本論は将来の研究課題も提起している。大きな問題は,ビッグ・ミドル仮説が想定するような格下げが日本において観察されないことである。Christensen(1997)は,既存企業が破壊的技術の登場によって,上位市場へと押しやられていく様を描いている。本論の分析結果はこの主張を裏付けるものであり,低価格化は既存小売業態内部のイノベーションとしてではなく,新規小売業態によってのみ可能になることを示している。この問題は,既存小売業態が格下げできないのはなぜかという新たなリサーチ・クエスチョンを提起しているのである。

本論にはいくつかの問題点も残されている。本論では財務データを用いることで,長期的分析や分析の再現性を確保できたものの,近年の持株会社化の趨勢により,最近になるほどサンプルから脱落する企業が増えている。さらに,ネット小売業についてもサンプルには含めていない9)。小売業態をめぐる競争環境を正確かつ幅広く描写するためには,データベース構築の努力を継続する必要があろう。

謝辞

執筆段階でアドバイスを下さったHugh Patrick(コロンビア大学),石原昌和(ニューヨーク大学),Jaihak Chung(西江大学校),高橋郁夫,小野晃典,田邉勝己(慶應義塾大学),竹口圭輔,横山斉理(法政大学),高嶋克義,南知惠子(神戸大学),山下裕子(一橋大学),鳥居昭夫,木立真直,三浦俊彦,佐久間英俊,本庄裕司,江口匡太,熊倉広志,原田喜美枝,結城祥(中央大学)の先生方と,本誌のアリア・エディタおよびレビュワの先生方に感謝します(敬称略)。本研究はJSPS科研費JP23730410,中央大学特定課題研究費「小売業態進化と破壊的技術の理論的・実証的研究」の助成を受けたものです。

2)  価格と小売サービスの2つの次元以外に着目して小売業態の変化を説明する代表的な枠組として,品揃えの変化に着目するアコーディオン仮説(Hollander, 1966)や,既存小売業態と革新的小売業態が織りなす矛盾が新たな小売業態を生み出すという弁証法仮説(Gist, 1968),製品ライフサイクルを小売業態に応用したライフサイクル仮説(Davidson, Bates, & Bass, 1976)などがある。

3)  ROAなどのストック変数を算出するには前年度の数値も必要であるため,実際には1963年のデータも取得されている。

4)  日本の小売業の売上の分布は対数正規分布であり,上位企業に集中している(田村,2004)。したがって,サンプルを構成する125社が日本の小売業をそのまま代表するわけでないにせよ,相当程度の近似になっていることが期待される。

5)  家電量販店が低価格・低サービスと高価格・高サービスの両者にカテゴライズされているのは,1965年に参入した2社がそれぞれ別々のポジションをとったためである。

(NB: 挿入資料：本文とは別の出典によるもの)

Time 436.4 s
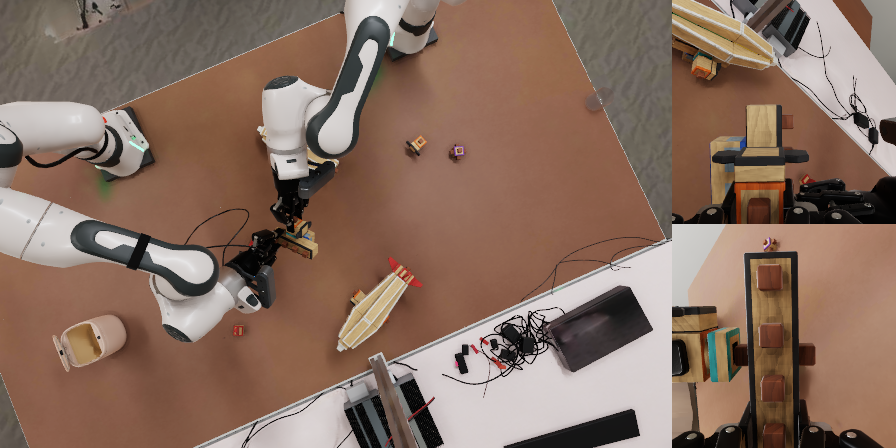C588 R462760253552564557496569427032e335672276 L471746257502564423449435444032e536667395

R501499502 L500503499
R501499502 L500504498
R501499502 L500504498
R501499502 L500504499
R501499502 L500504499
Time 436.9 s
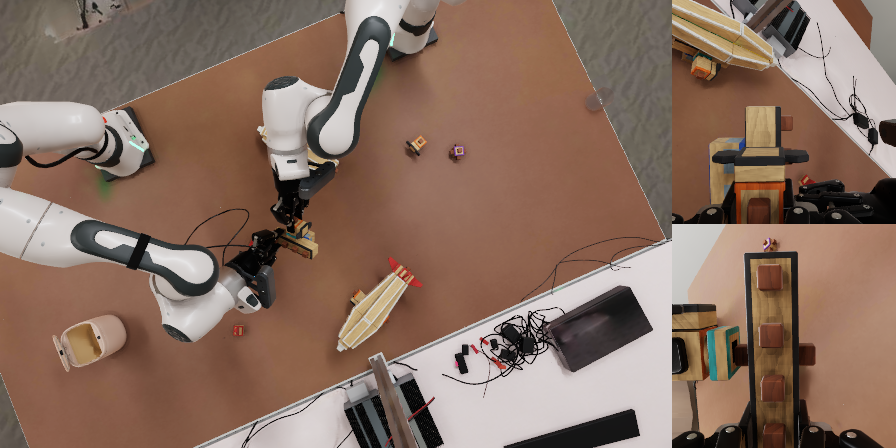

6)  新規小売業態にとっての参照点は当時の競合小売業態である。参入ポジションの分類は,図2にプロットされた点の相対的位置関係によって判断した。具体的には,1965年のSM,GMS,家電量販店の参照点は百貨店,1974年のCVS(ただし,本文で言及されているように,図に現れるのは1975年である)の参照点はSM,1978年のHCの参照点はSMとGMS,1984年のドラッグストアの参照点はGMS,1993年のディスカウントストアとSPAの参照点はGMS,2001年の百円ショップの参照点はGMSである。

7)  これは小売業では交差比率としてよく知られた公式である。交差比率=グロス・マージン率×在庫回転率=((売上高-売上原価)/売上高)×(売上高/平均在庫)=グロス・マージン/平均在庫である。

8)  この点は,高嶋克義神戸大学教授のコメントに基づいている。記して感謝したい。

9)  本論のサンプルにネット小売業が含まれていないのは,データの入手可能性だけではなく,その事業形態の特殊性のためでもある。代表的なネット小売業であるアマゾンジャパン合同会社は非上場であるため財務データを公表していない。また,楽天は財務データを公表しているが,彼らの事業形態は商品を仕入れて売るタイプの商人型仲介業者(merchant)ではなく,売り手(出店企業)と買い手(消費者)を結びつけて手数料をとるプラットフォーム型仲介業者である。伝統的な意味での小売業者とは異なるため,本論では楽天をサンプルに含めなかった。